I duck into the alley and make my way to the end. Oddly, there are only a few people outside the tiny galley kitchen.

I’m in luck today. Carolina’s not here; I’m obviously early, Peruvian time. I go ahead and order. When I ask for one papa rellena and nod “yes” to ají and mayo, the round old woman gives me a warm smile and yells to a younger version of herself to get a stool for the gringita.

I take my seat on the sidewalk outside. In a couple of minutes, the señora brings me my freshly prepared plate and a glass of sweet corn-based chicha morada.

As I make the first cut into the ball of lightly fried mashed potato, exposing the perfect blend of ground beef, cilantro, egg, olives and raisins to the light breeze, the señora takes a seat inside the shop, close enough to lean out the window next to me.

“Está bien que hayas regresado.”

She remembers me from the last time I forced my way through the never-ending train of line-cutters to savor her city-renowned delicacies.

“It’s good you’ve come back,” she tells me. “You’ve gotten skinny.”

She begins to ask me how long I’ve been here, leading into a story of how her youngest daughter married an American and now they live in Utah, she thinks it’s in the west, and how she’s coming home to visit soon.

We continue chatting, including descriptions of how her daughter-in-law was cursed by an ex-lover, causing her to always have bad luck in love. I feel a lone ray of sun strike the side of my face.

I look up to see the blanket of clouds miraculously swept away, revealing an ardent yellow sun, and my friend making her way down the alley.

The señora‘s daughter (not the one living it up in Utah), or perhaps a niece or the daughter of her aunt’s best friend (Peruvians keep in touch) joins us at the window, as my friend makes fun of me for being fat and already eating without her.

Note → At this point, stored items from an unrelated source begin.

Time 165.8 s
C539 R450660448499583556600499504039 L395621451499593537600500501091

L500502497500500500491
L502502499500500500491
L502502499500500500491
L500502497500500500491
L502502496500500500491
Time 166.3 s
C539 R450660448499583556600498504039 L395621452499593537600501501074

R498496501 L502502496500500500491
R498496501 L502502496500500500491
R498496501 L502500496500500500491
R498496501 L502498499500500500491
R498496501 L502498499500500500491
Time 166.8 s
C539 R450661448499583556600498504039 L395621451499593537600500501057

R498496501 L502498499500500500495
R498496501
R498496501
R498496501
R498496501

The younger woman begins telling the señora that her daughter-in-law needs to be cleansed by a healer so that her luck can change. Bouncy cumbia music leaks into the air. A neighbor from the third floor opens her window to flirt with a young guy that has sauntered up to the papa window. A laugh bursts out from somewhere and my body starts fidgeting to the music.

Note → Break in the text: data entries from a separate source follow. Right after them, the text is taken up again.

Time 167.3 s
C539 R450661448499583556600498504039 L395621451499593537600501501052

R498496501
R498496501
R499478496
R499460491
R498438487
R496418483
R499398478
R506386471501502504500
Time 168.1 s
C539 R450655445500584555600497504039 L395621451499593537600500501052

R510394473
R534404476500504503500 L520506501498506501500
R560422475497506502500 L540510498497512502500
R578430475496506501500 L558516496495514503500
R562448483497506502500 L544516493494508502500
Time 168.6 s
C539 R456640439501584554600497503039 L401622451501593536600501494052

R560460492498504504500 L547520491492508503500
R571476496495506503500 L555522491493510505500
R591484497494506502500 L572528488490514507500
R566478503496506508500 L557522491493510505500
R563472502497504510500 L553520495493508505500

“Ah! A la gringa le gusta bailar!” the señora says to no one and everyone, showing her one gold-capped tooth as she heartily adds to the laughter from inside. I’m sure I blush whole-heartedly at her comment on my affinity for dancing. Carolina, determined to embarrass me more, starts going on about how I dance salsa like a Peruvian, she’s never seen anything like it.

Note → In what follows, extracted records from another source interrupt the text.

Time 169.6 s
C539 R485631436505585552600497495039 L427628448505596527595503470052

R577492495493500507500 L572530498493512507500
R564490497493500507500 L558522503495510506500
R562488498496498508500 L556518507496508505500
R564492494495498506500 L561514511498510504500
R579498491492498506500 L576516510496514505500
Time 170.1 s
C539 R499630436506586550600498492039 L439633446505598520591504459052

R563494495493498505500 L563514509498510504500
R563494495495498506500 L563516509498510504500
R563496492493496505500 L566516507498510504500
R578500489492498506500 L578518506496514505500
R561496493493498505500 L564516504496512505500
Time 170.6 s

As I soak in this pleasing snapshot, I remember why I chose to move down here and why, for the moment, I’d rather be here than back in the States. I remember that on a one-on-one basis, Peruvians are some of the friendliest people one can meet.

Included in all the annoyances here, all the feelings of absolute and obvious otherness, is the interest, the challenge, and the eventual joy of experiencing something new, something completely distinct from any other period of my life.